16. Research Culture, Staying Updated, & the Danger of Hype
- Academic Papers:
- Contrary to perceptions, academic work matters—if it replicates/scales.
- Internal channels and expert recommendations drive reading decisions.
- "A lot of people look at things like Twitter...it’s really unfortunate that we’ve reached this point where things have to get a lot of attention on social media." — Noam [65:34]
Notable Quotes & Memorable Moments (with Timestamps)
-
On AI Steerability:
"We conditioned Cicero on certain concrete actions and that gave it a lot of steerability to say, okay, well, it's going to pursue a behavior that we can very clearly interpret and very clearly define." — Noam [04:10] -
On the “Reasoning Paradigm”:
"For me, O3, I've been using it a ton in my day to day life...it's kind of like a mini deep research that you can just get a response in three minutes." — Noam [05:48] -
On Harnesses Becoming Obsolete:
"The ideal harness is no harness. I think harnesses are like a crutch that eventually we’re going to be able to move beyond." — Noam [14:05] -
On the Limits of Self-Play:
"Self play outside of these two player zero sum games becomes a much more difficult, nuanced question...this is where the AlphaGo analogy breaks down." — Noam [54:33] -
On Research Culture & Hype:
"I would tell the grad students I was working with that like, you need to post it on Twitter ... there's a real art to it and it does matter. And it's kind of the sad truth." — Noam [65:54] -
On Civilization-Scale AI:
"The technology that we're seeing is the product of this civilization...I think the AIs that we have today are kind of like the cavemen of AI. And I think that if you're able to have them cooperate and compete with billions of AIs...the things that they would be able to produce...would be far beyond what is possible today." — Noam [43:51]

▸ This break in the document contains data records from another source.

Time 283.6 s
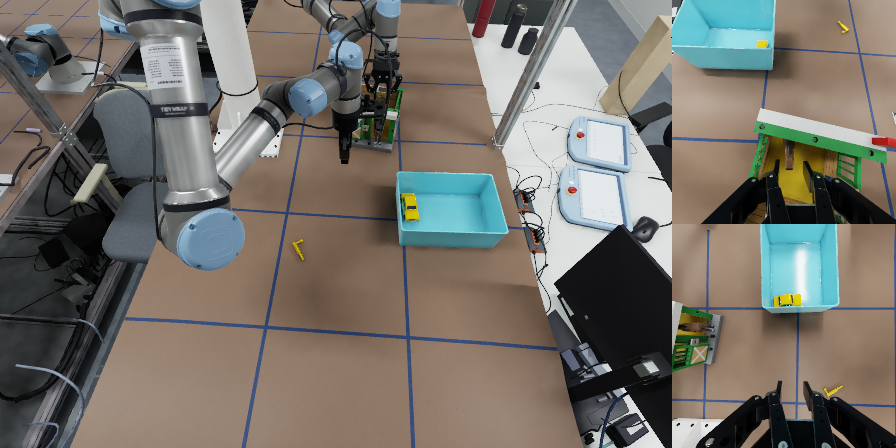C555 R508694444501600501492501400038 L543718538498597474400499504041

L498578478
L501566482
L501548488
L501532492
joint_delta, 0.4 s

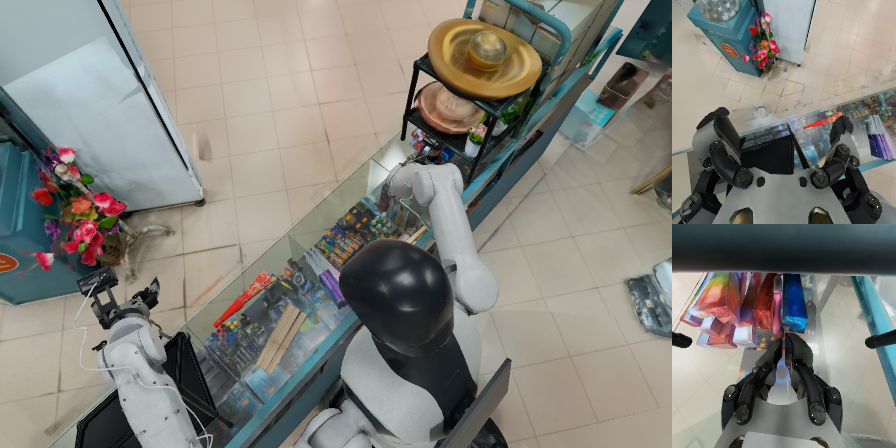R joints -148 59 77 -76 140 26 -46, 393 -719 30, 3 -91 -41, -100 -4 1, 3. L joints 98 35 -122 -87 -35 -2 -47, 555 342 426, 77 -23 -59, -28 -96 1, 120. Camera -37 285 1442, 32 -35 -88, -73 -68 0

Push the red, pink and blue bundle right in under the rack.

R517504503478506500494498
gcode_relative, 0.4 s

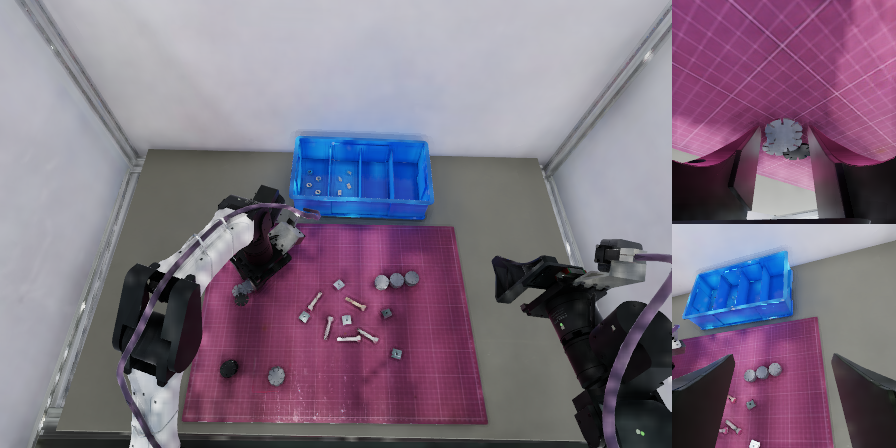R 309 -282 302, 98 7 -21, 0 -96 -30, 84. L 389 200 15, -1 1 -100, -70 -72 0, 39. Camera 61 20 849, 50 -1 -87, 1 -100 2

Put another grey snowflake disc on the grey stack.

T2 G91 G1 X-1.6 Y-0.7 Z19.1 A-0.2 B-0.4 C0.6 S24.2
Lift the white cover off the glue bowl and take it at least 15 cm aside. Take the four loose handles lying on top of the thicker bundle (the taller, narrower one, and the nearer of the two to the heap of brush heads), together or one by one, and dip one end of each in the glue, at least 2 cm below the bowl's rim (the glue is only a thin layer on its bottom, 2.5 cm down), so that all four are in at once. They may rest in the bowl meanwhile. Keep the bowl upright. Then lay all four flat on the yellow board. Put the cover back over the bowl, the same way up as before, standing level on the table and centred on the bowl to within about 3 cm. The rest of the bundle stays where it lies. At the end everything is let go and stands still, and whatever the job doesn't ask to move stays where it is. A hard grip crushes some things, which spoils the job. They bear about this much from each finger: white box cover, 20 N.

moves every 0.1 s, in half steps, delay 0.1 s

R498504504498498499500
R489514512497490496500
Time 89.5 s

Timestamps for Key Segments
- [00:53] — Impact of working on Cicero/Diplomacy on Noam’s play
- [04:08] — Safety and steerability of Cicero
- [07:18] — Deep research as an existence proof for non-verifiable domains
- [09:22] — Why “thinking fast and slow” only partially applies
- [14:05] — On tool scaffolding (‘harnesses’) and the future of model generality
- [19:23] — Routers’ demise as models unify
- [21:26] — RFT’s enduring value as models scale
- [25:45] — OpenAI’s internal debate over reasoning paradigms
- [34:43] — “Feeling the AGI” moments with coding assistants
- [43:51] — Civilization as a cooperative/competitive multi-agent system
- [54:33] — Why self-play breakthroughs in games may not map to general intelligence
- [69:31] — Long iteration times as a soft cap on scaling
- [72:11] — What to ask Greg Brockman about AGI’s future
- [73:12] — “Blood on the Clock Tower” as the new social game in Silicon Valley
Further Rapid Fire Insights & Recommendations
- Favorite Social Games:
"Blood on the Clock Tower" is replacing poker as the VC/game-night favorite [73:19] - Research Practices: Internal paper curations, channels, and (sadly) Twitter threads are essential for keeping up.
- Robotics:
Non-humanoid forms and novel applications (e.g., drones) are seen as high value. - Benchmarks Limitation:
Too much focus on testable, easily gradable problems stifles evaluation growth.
Closing Thoughts
Noam Brown’s session delivers hard-won insights from the front lines of AI research and engineering: a candid roadmap of how AI is racing beyond its training regimes, how the shift toward agentic and multi-agent intelligence redefines capability, and how the “bitter lesson” of scale continues to sweep aside hand-engineered shortcuts. The lessons—product, research, and philosophical—are invaluable for researchers, engineers, founders, and anyone charting their course through the fast-evolving AI landscape.